Also, it's not obligatory to declare variables to be equal to the "default" value. Observe:

    byte ... remrem = 0;
    ...
    remrem += remsum % n;

and

        byte rem = 0;
        rem += val % n;

Both of those could be simplified to a simple initialisation to the desired value and made final.


Arguably an extension of minimising scope is avoiding unnecessary variables.

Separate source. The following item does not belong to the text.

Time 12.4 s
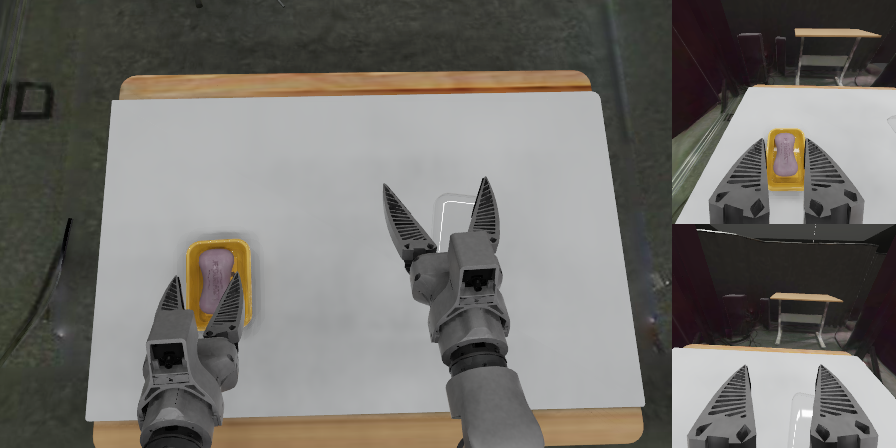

    for (int i = 0; i < n; i++) {
        final byte val = vals[i];

could perfectly well be

 for (byte val : vals) {

since i is not used elsewhere.


        if (oldremsum < 0) {
            if (remsum >= 0 && rem < 0) {
                avg--;
                remsum += n;
            }
        } else if (oldremsum > 0 && remsum < 0 && rem > 0) {
            avg++;
            remsum -= n;
        }

I understand (for the most part) why this is written as it is, but the asymmetry slowed me down slightly. (The bit I still don't understand is why one half uses >= and the other half uses <). Would it be preferable to make the test symmetric using basic properties of twos-complement numbers?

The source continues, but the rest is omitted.